Walsh se mueve con soltura en la Argentina. Ya estuvo aquí a comienzos
del gobierno de Carlos Menem como consejero político y luego número
dos de la embajada, de modo que ningún personaje de la política
o las finanzas puede sorprenderlo. El embajador, capaz de hablar castellano
como un cordobés desde que participó de un programa de intercambio
estudiantil en los años 60, tiene actualizado su quién
es quién como para describir, en privado, a un nuevo ministro sin
equivocarse en su perfil personal.
Pero Walsh es cualquier cosa menos impulsivo y, puesto en función
pública, cualquier cosa menos un chismoso espontáneo.
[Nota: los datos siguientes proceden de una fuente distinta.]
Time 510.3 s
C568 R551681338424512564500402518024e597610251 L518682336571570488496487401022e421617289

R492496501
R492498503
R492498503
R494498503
En
un funcionario disciplinado como él, un elogio supone una conversación
previa con el Departamento de Estado y una instrucción precisa.
Si la diplomacia se moviera aún por telegramas, la instrucción
desde Washington podría sintetizarse así: Nos interesa
López Murphy. Stop. Máximo apoyo. Stop.
Cuando en Washington cambia el gobierno, el Departamento de Estado no
cambia drásticamente de políticas hacia un país como
la Argentina, que para la Casa Blanca no es peligroso como Rusia, irritante
como Cuba, hiperpoblado como China ni peligroso como Pakistán.
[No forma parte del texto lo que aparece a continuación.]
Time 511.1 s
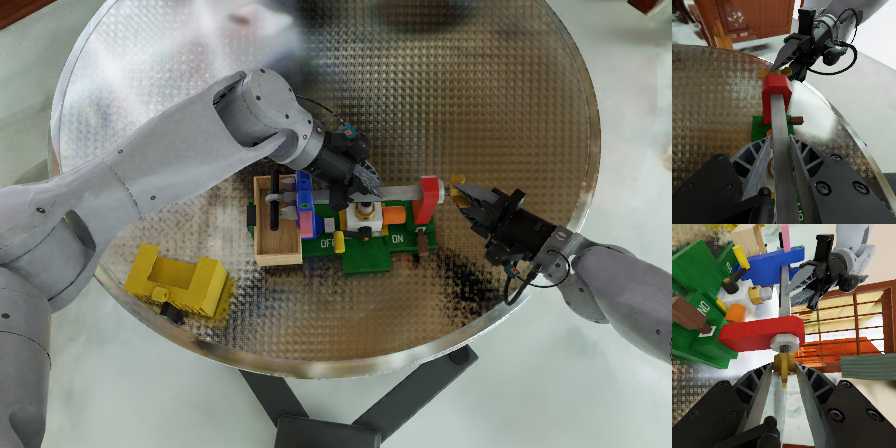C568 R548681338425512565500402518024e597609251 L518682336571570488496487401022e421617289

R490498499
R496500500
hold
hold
Sin embargo, incluso la más rutinaria continuidad diplomática
importa cuando lo que acaba de cambiar es una era y del demócrata
Bill Clinton los Estados Unidos pasaron al sheriff George W. Bush.
Walsh, a quien los políticos locales llaman Jim, lleva aquí
menos de un año. Poco antes de llegar no dudó en definir
su misión con la crudeza de los sajones cuando hablan de dinero:
Voy a trabajar particularmente duro para representar los intereses
de las empresas norteamericanas, anunció. El 3 de julio,
cuando presentó cartas credenciales ante De la Rúa, dijo:
Vuelvo a un país mejor. Era un elogio a Carlos Menem.
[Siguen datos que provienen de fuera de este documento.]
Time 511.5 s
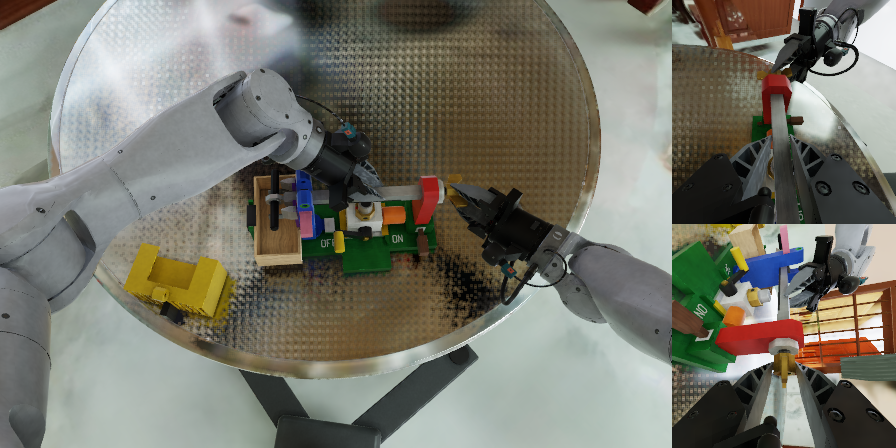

Al día siguiente, abriendo el festejo por los 224 años de
la independencia norteamericana, recitó el Martín Fierro.
Los hermanos sean unidos, citó en su discurso. Después,
aunque visitó a todos los gobernadores y cenó con todos
los políticos y los empresarios importantes, fue mucho más
que parco en sus declaraciones públicas. Los archivos no registran
ninguna definición personal suya tan contundente como la de ayer,
más allá de que la embajada se felicitó de la obtención
del blindaje financiero que asegura el cumplimiento de los compromisos
argentinos con el exterior.
Walsh suele decir que no hay otro país que quiera tanto como
la Argentina. Pero siempre aclara: Salvo mi patria.
Esa definición, más su promesa de defender los intereses
de las empresas norteamericanas, forman una combinación. Los Estados
Unidos, incluso los Estados Unidos en su costado más oficial, el
de la burocracia de Washington, concentran en el exterior una representación
que mezcla el modelo de la economía de mercado sin trabas (excepto
las trabas a la entrada de productos extranjeros a territorio norteamericano)
con el de la alineación estratégica del resto de los países
con los intereses de Washington.
Cuando un embajador elogia a un gobierno o un funcionario, no solo da
cuenta de un pasado. Sobre todo, señala un objetivo y, de hecho,condiciona
el apoyo a la continuidad de lo que se reivindica. En el caso de López
Murphy un economista fuertemente pro-mercado, un ministro de Defensa
de buen diálogo con el Departamento de Defensa todo coincide
en la misma persona, como ocurre también, por ejemplo, con Adalberto
Rodríguez Giavarini.
Si López Murphy crece en el Gobierno, para los Estados Unidos la
relación con el nuevo ministro de Economía podría
adquirir un peso similar al que disfrutó en el pasado un interlocutor
casi diario de Walsh: Domingo Cavallo.
Si no, pasará el que sigue, sea Domingo Cavallo o algún
otro, y el embajador será más o menos entusiasta pero siempre
se mantendrá fiel a una frase que repite a sus amigos argentinos:
Nunca lo olviden, a mí me paga el sueldo el pueblo de los
Estados Unidos.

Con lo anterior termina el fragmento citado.